Descendant of Abraham Lincoln (1904–1985)

Robert Todd Lincoln Beckwith (July 19, 1904 – December 24, 1985) was an American gentleman farmer and the great-grandson of Abraham Lincoln. In 1975, he became the last known undisputed legal descendant of Lincoln when his sister, Mary Lincoln Beckwith, died without children.

==Early life==
Robert Todd Lincoln Beckwith was born in Riverside, Illinois, to Jessie Harlan Lincoln and Warren Wallace Beckwith. Jessie's parents were Robert Todd Lincoln—eldest son of Abraham Lincoln—and Mary Eunice Harlan. Jessie eloped in 1897 with Warren Beckwith, a classmate and football star at Iowa Wesleyan College. Before their divorce in 1907, they had two children: Mary Lincoln Beckwith, who died in 1975, and Robert Todd Lincoln Beckwith.

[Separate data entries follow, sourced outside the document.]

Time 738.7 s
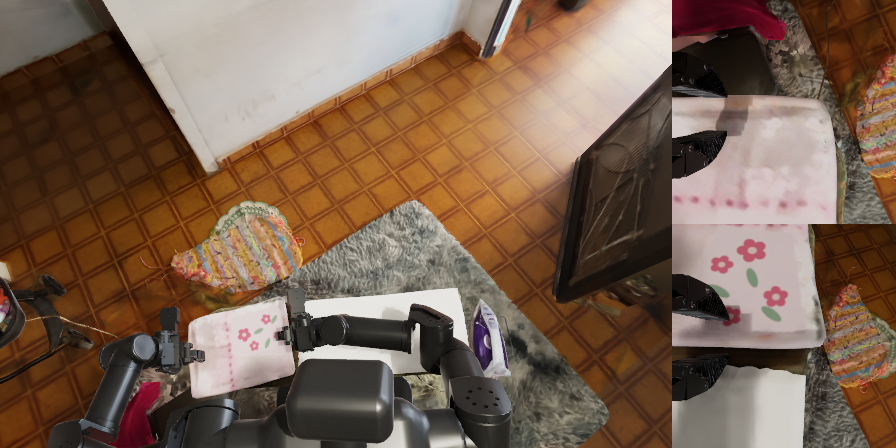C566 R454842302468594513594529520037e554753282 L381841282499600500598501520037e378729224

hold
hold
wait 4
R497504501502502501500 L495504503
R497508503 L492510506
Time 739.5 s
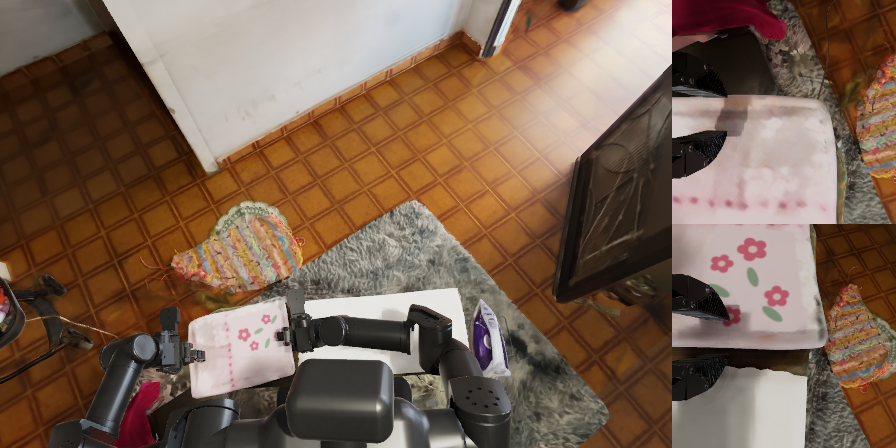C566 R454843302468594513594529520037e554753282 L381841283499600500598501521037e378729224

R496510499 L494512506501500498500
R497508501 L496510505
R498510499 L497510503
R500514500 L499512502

Beckwith attended a private school in Washington, D.C., and New York Military Academy in Cornwall, New York, in addition to spending two years at his grandfather Robert Todd Lincoln's previous boarding school, Phillips Exeter Academy. He later received a law degree from what is now Georgetown University.

==Adulthood==
Beckwith enjoyed boating and sailing and generally avoided the media and publicity. On one occasion, a newspaper published pictures of him as a young man when he was arrested for speeding in Omaha, Nebraska.

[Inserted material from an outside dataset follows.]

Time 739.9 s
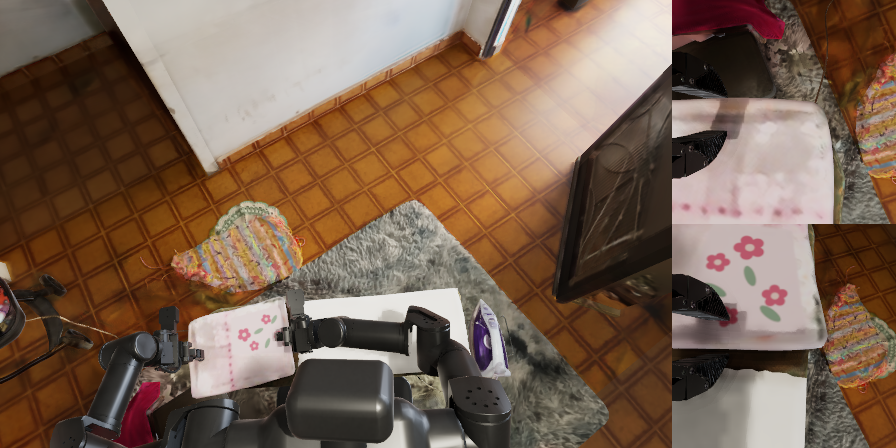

Beckwith's mother died in 1948 and in later life, he gave his profession as "gentleman farmer of independent means", his inheritance having included a working farm in Middlesex County, Virginia.

Beckwith was a representative for Illinois Day as part of the 1964 New York World's Fair. In June 1965, he received an honorary doctorate degree from his parents' school, Iowa Wesleyan College. Also in 1965, he was a guest of honor at Chicago's commemoration ceremony upon the 100th anniversary of Lincoln's funeral.

In 1967, Beckwith was quoted as saying he "was not especially interested" in his ancestors' life in the White House. He did however retain some Lincoln memorabilia, most of which he gave to the state of Illinois, and Lincoln's rifle which he later gave to the Smithsonian Institution.

==Marriages==
Beckwith married three times, first to Hazel Frances Holland (formerly Wilson; 1899–1966), in March 1927, second to Annemarie Hoffman (born c. 1940), in November 1967, and third to Margaret Elizabeth Hogan (formerly Fristoe; 1921–2009), in 1979. His marriage to Holland lasted nearly four decades, ending with her death in 1966. His marriage to Hoffman lasted almost nine years, ending in divorce in September 1976, and his marriage to Hogan ended with his own death, in 1985.

Beckwith never publicly acknowledged paternity for any child, making him the last confirmed descendant of Abraham Lincoln, the 16th president of the United States. However, he did have step-children through his marriages to Holland and Hogan. Hoffman alleged that her son, Timothy Lincoln Beckwith, born in 1968, during her marriage to Beckwith, was fathered by him, but her failure to present the child for paternity testing coupled with proof Beckwith had undergone a vasectomy some years prior to the child's birth led the Superior Court of the District of Columbia to declare that Beckwith was not the father. Despite the court's ruling, Timothy's claims to Beckwith's estate were never terminated, and after Beckwith's death in 1985, charitable organizations that had been named as beneficiaries in Beckwith's will offered Timothy, then 17 years old, a settlement of US$1,000,000 in exchange for giving up any claims to the estate. Since 1995, Timothy has worked as an assistant state's attorney in West Palm Beach, Florida, and has maintained a relatively low profile, though articles speculating about his paternity and possible relationship to Abraham Lincoln continue to be published.

==Death==
Beckwith spent his life between Vermont and the Washington, D.C. vicinity. He died on Christmas Eve, 1985, in Hartfield, Virginia, where he had lived in a nursing home.